Projecting the graph on a subset of strains.

In this final part of the tutorial we show how to use the marginalize command. This command is used when one is interested in the relationship between a subset of the genomes that make up the pangraph. It can quickly create, starting from the full pangraph, a smaller pangenome graph relative to the selected subset of strains.

Preliminary steps

We will run this tutorial on a different dataset, containing 10 complete chromosomes of Klebsiella Pneumoniae (source: GenBank). These sequences are available in the pangraph repository (example_dataset/klebs.fa.gz) and can be downloaded by running:

wget https://github.com/neherlab/pangraph/raw/master/example_datasets/klebs.fa.gz

As for the previous dataset, we can create the pangraph with the command:

pangraph build --circular klebs.fa.gz > klebs_pangraph.json

On 4 cores the command should complete in around 6 mins. After creating the pangraph, we can export it in gfa format for visualization.

pangraph export \
    --no-duplications \
    --output-directory klebs_export \
    --prefix klebs_pangraph \
    klebs_pangraph.json

This will create the file klebs_export/klebs_pangraph.gfa which can be visualized using Bandage.

img

Colors indicate the number of times a block occurs. Blocks that appear in red are core blocks that are found in every chromosome, while black blocks are only present in a few strains. We used the --no-duplication flag in the export command, which excludes duplicated blocks from the exported graph. This simplifies the visualization, which would otherwise be highly "tangled-up" by these duplications.

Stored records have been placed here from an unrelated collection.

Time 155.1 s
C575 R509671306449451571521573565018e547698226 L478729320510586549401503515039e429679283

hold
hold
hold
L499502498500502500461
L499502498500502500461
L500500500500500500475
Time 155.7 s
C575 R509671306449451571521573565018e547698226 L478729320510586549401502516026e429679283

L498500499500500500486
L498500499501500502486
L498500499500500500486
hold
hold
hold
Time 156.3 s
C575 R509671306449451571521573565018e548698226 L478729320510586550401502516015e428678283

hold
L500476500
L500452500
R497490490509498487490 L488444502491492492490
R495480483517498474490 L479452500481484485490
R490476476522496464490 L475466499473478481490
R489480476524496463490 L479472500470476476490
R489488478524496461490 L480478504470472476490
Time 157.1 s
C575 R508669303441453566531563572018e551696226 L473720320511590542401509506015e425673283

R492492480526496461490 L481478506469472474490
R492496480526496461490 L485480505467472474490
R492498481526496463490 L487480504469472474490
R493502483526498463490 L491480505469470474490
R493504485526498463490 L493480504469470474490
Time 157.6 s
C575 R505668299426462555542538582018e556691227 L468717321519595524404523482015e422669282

Marginalize the graph on a subset of strains

The full graph might be difficult to interpret. However if we are interested only in relationships between a subset of chromosomes we can use the command marginalize (see Marginalize) to project the pangraph on this set of strains. This "marginalization" operation will remove transitive edges. If two blocks always come one after the other (with same strandedness) in all of the subset of strains one is interested in, these blocks will be merged in a new larger block. This can greatly simplify the pangenome graph, and highlight differences between a particular subset of strains. And it is also computationally much faster than building a new pangraph directly from the sequences of interest.

For this example we will consider the pair of strains NZ_CP013711 and NC_017540.[1] We can marginalize the pangraph on these two strains by running:

pangraph marginalize \
    --strains NZ_CP013711,NC_017540 \
    klebs_pangraph.json > klebs_marginal_pangraph.json

The file klebs_marginal_pangraph.json will contain the new marginalized pangraph. The strains on which one projects are specified with the flag --strains. They must be passed as a comma separated list of sequence ids, without spaces.

producing all pairwise marginalizations

If the command marginalize is executed without specifying particular strains, but providing an output directory with the option --output-path, then it will automatically produce all pairwise marginalizations and save them in the specified directory.

A look at the marginalized pangraph

As done for the main pangraph, we can export the marginalized pangraph in gfa format:

pangraph export \
    --no-duplications \
    --output-directory klebs_export \
    --prefix klebs_marginal_pangraph \
    klebs_marginal_pangraph.json

This will produce the file klebs_export/klebs_marginal_pangraph.gfa which can be visualized with Bandage.

img

As expected the marginalized pangraph contains fewer blocks than the original one (388 vs 1244), and blocks are on average longer (mean length: 14 kbp vs 6 kbp). Blocks that appear in red are shared by both strains, while black blocks are present in only one of the two strains. The pangraph is composed of two stretches of syntenic blocks, which are in contact in a central point. This structure can be understood by comparing the two chromosomes with a dotplot. Using D-Genies on the two sequences[2] we obtain the following:

img

The contact point between the two loops in the pangraph is caused by the fact that the two genomes are composed of two mostly syntenic subsequences (the two loops) but these loops are concatenated with two different strandedness in the two strains. If we were to draw the two paths (relative to the two chromosomes) with different colors on top of the pangraph we would observe something similar to this:

img

  • 1here we consider a marginalization on two strains, but one can marginalize the pangraph on any number of strains.
  • 2to simplify the visualization, the chromosome of strain NZ_CP013711 was reverse-complemented and shifted of ~ 0.1 Mbp, so that most of the matches lay on the diagonal.